Boonyeong Mud Festival, South Korea
Get yourself dirty at the annual Boonyeong Mud Festival in South Korea. For an entire week in June every year, people can enjoy mud painting, mud art, and playing football on the muddy beach without worry. Although the festival is only 12 years old, it attracted more than 1.5 million tourists to experience the fun of mud last year. Mud from Dacheon Beach is rich in minerals and is used as a raw material in many cosmetic products. Unexpectedly, such a noisy festival would be good for your skin.
Songkran Festival in Thailand
Wash the mud off your body, because next time you will see the Songkran Festival in Thailand. In the past few years, this traditional celebration in Thailand has evolved from a ceremonial sprinkler to the world's largest "water war". Anyone who dares to go out on the street during the Water Festival will be the target of garden hoses and water balloon bombs. By then, they will be soaked to the skin, so remember to bring a towel.
French Pig Festival
Every year, France celebrates what they consider to be the greatest but easily misunderstood animal on earth-the pig on the occasion of the Pig Festival. The Pig Festival is held every year in mid-August in the small town of Trie Sur Baise, which once housed the largest pig farm in France. The festival includes piggy games for children, and includes feasting at a ridiculous banquet. But the most attractive one is the annual pig crowing competition. Experienced contestants will monopolize the spotlight while imitating the cries of pigs at birth, death and other times. A jubilant celebration may cure the late summer Boar Cathedral.
Mexican night radish
The name sounds like a vegan horror movie, and this catchy festival is actually a former Mexican Christmas celebration. Every year on December 23, thousands of people gather in Oaxaca, the main square of the city, to witness the creation of vegetarian sculptors who have sculpted great statues of saints and statues of Jesus, entirely with radishes, of course! The best sculptor will be rewarded, and sales of Mexican baked sugar surged that night and the street was dazzled with fireworks.

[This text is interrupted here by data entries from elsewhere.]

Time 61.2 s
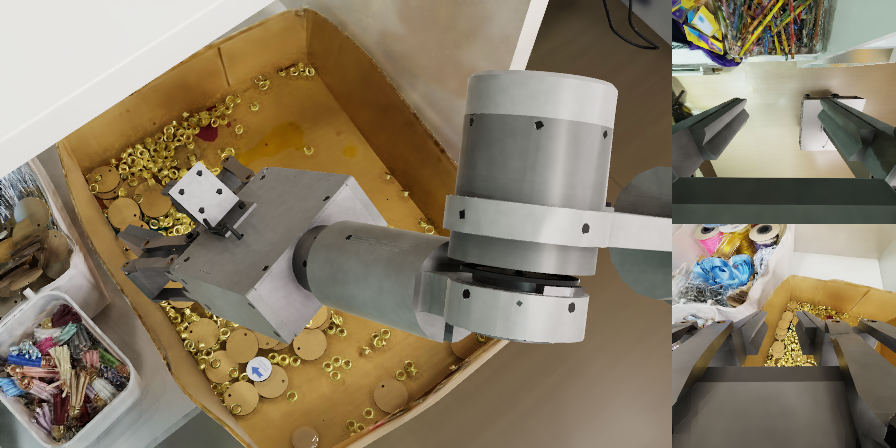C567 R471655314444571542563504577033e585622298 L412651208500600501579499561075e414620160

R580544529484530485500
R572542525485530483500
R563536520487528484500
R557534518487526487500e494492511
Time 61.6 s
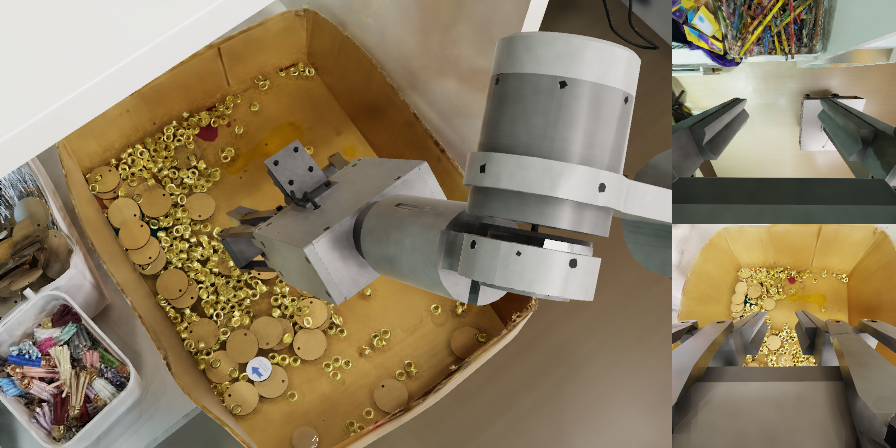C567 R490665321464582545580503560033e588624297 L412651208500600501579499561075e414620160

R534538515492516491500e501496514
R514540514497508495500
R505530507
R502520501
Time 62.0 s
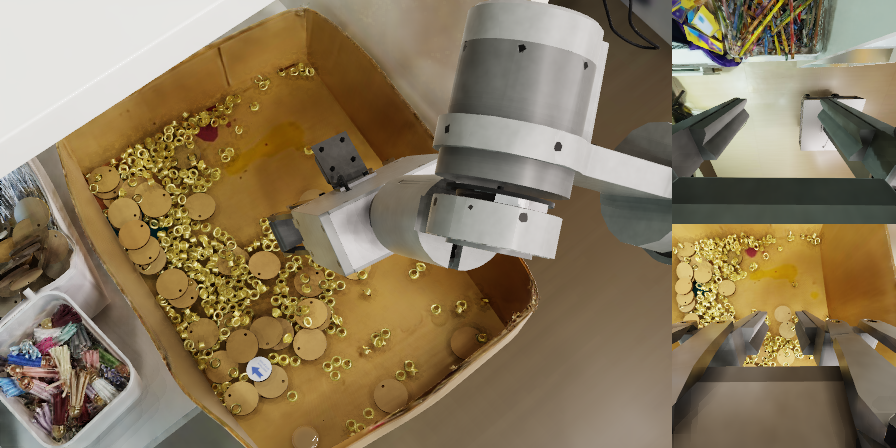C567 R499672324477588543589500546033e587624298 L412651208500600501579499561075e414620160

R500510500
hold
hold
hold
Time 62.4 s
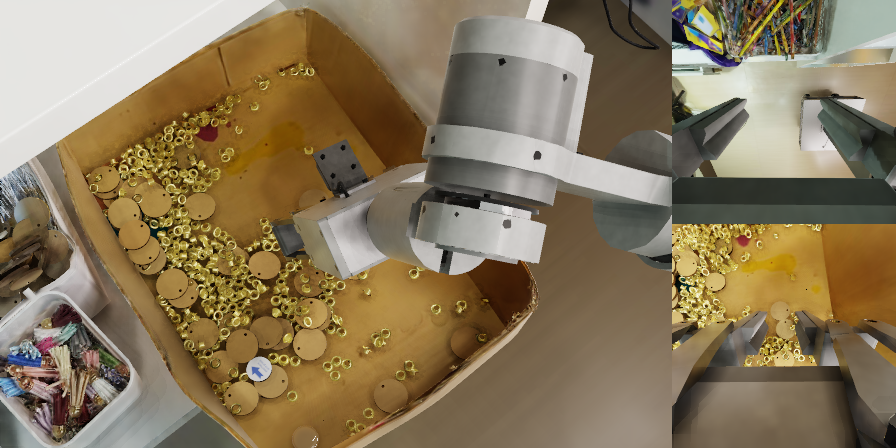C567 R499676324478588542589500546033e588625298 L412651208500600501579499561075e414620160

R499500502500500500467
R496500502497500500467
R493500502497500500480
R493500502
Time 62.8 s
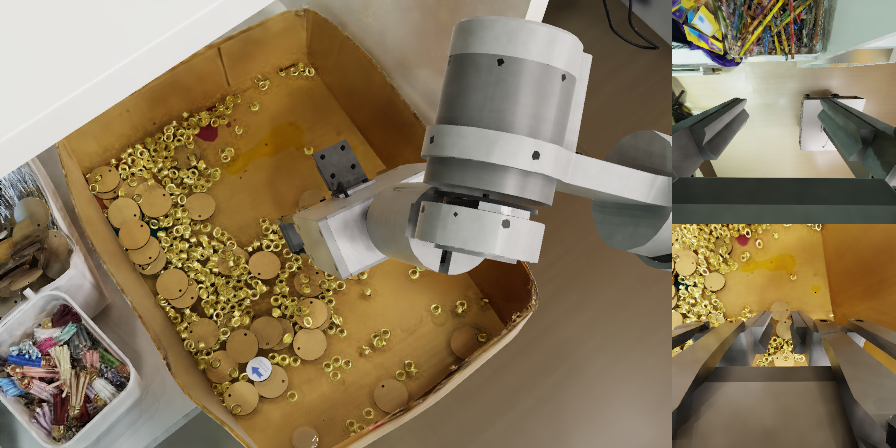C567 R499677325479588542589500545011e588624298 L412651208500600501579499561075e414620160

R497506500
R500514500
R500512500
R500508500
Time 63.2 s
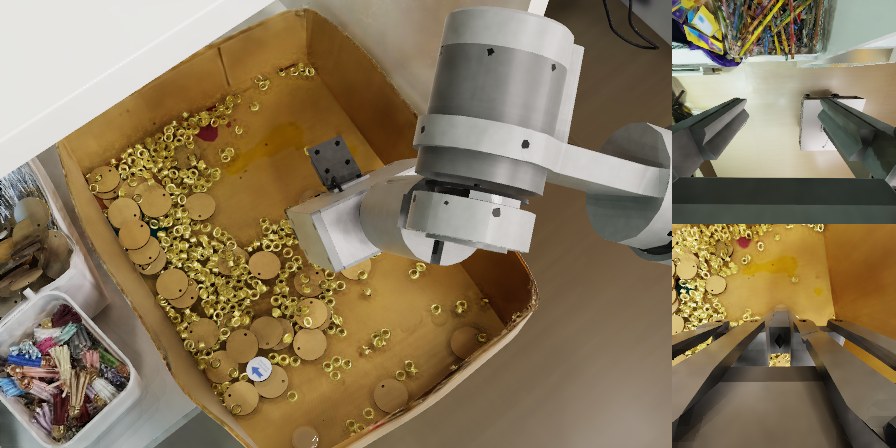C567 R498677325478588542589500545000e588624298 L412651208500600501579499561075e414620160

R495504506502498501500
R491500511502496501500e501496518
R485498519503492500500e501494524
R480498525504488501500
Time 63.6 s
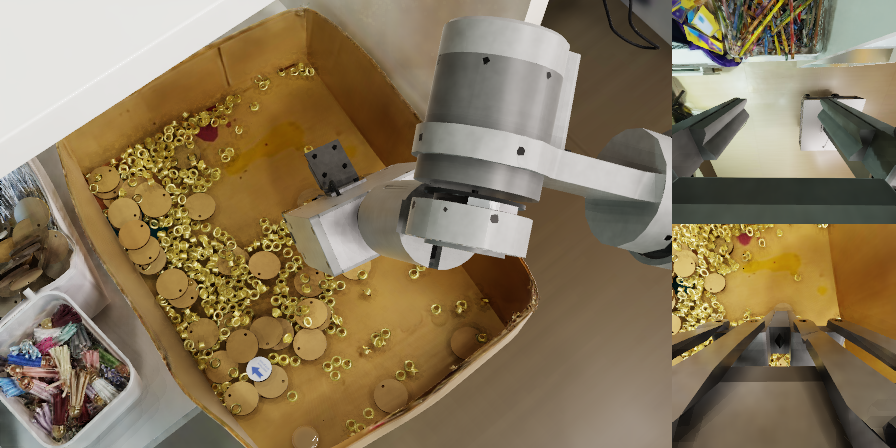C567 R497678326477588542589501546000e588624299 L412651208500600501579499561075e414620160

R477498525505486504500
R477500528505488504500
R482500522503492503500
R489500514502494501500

Hokitika Wild Food Festival, New Zealand
People with weak stomachs do not need to attend the festival held in Hostika, New Zealand every March. At this wild food festival, chefs and mad scientists will challenge the definition of "food" as they introduce creative new dishes such as bee larva ice cream and cucumber fish. Even more surprising, hungry travelers from all over the world flock in and actually pay for these weird foods. In 2003 alone, 22500 visitors visited. The quirky festival also raises questions for wine experts: What would it be like to drink wine and eat smoking eels and worm chocolate?
Torch Festival
Almost naked "Celts" hold up blazing torches and cheer at the May Torch Festival in Carlton Hill, Edinburgh. Such a popular celebration is a modern expression of this ancient Celtic festival. May was once a sign of the arrival of summer, the growing season, and it also marked the return of agriculture and human reproduction.
Ireland bans divorce
Irish law prohibits divorce. Because of this custom, Irish people have considered marriage matters extremely carefully, for fear that "one mistake will lead to eternal hatred." Over time, late marriage became a custom among Irish people.